A selection and a setting of the kind of fuel gas and a reference temp. are stored in a CPU. The CPU controls preferentially a set temp. than the reference temp. after a set temp. is inputted and control a hot water feeder. A water rate proportionally regulating valve is set to a desired degree of opening of a set temp. When a previous hit water feeder is used irrespective of ON or OFF of a sub-controller. A geared motor for use in varying a degree of opening of the water rate proportionally regulating valve adjusts a degree of opening after inputting a set temp. resulting in delaying a combustion control. In order to prevent this operation, prior to a starting of combustion, the water rate proportionally regulating valve is moved. So an adjusting time of the water rate proportionally regulating valve from a degree of opening of the initial setting to a degree or opening corresponding to the set temp. is shortened and so the fed-out hot water temp. can be rapidly set to the set temp..

Description

Combustion control method of hot water heater

1 is a schematic view showing a gas-fired hot water heater employing an embodiment of the present invention.

2 is a block diagram showing a gas-fired hot water heater employing an embodiment of the present invention.

3 to 5 are operational flowcharts related to the combustion control method of the gas-fired hot water heater adopting an embodiment of the present invention.

* Explanation of symbols for main parts of the drawings

1: gas combustion hot water heater 11: gas burner

13 heat exchanger 23 constant pressure proportional valve

24: replaceable solenoid valve 33: proportional adjustment valve

35: inlet temperature thermistor (inlet temperature detection means)

36: quantity sensor (inflow quantity detecting means) 50: controller

54: main controller (temperature setting means)

54a: sub-controller (temperature setting means)

60: control circuit 70: microcomputer (CPU)

BACKGROUND OF THE INVENTION 1. Field of the Invention The present invention relates to a combustion control method for a hot water heater, in which an amount of water flowing into a heat exchanger is controlled by a proportional control valve, and is related to the initial setting of the proportional control valve.

Conventionally, an inlet temperature sensor for detecting the inlet temperature of the water flowing into the heat exchanger, a setting unit for setting the tapping temperature of the water flowing out of the soft exchanger, and an inflow amount of the water into the heat exchanger are adjusted according to the set tapping temperature and the inlet temperature. There is a water heater with a water controller.
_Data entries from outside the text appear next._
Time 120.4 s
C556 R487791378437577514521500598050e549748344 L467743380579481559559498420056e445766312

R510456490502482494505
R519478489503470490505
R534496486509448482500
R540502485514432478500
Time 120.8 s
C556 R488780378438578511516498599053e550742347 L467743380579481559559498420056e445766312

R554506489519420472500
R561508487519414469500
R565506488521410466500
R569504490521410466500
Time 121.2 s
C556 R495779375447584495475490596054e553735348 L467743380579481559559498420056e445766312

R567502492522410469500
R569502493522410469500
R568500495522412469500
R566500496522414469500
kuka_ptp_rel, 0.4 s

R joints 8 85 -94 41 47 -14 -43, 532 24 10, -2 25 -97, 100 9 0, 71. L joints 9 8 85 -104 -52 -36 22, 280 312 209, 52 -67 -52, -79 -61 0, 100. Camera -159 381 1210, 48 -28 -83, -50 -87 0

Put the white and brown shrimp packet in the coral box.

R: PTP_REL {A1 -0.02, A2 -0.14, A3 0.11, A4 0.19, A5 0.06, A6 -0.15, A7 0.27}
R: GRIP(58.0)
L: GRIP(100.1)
The hot water supply is turned on, the operation switch is turned 'on', and the set tapping temperature is input, thereby adjusting the water quantity controller so that the set tapping temperature is obtained in the heat exchanger corresponding to the tapping temperature.

However, after the user inputs the set tapping temperature, the quantity controller of the hot water heater configured as described above compares the tapping temperature with the set tapping temperature until the tapping amount corresponding to the tapping temperature is reached to obtain a constant tapping temperature according to the tapping temperature. In order to determine the quantity, that is, the movement of the quantity controller takes time, and in the meantime, the ignition to the burner has to be waited for.

Accordingly, an object of the present invention is to provide a combustion control method for a hot water heater, which enables to set the quantity proportional control valve to precede the hot water temperature to reach the set temperature quickly.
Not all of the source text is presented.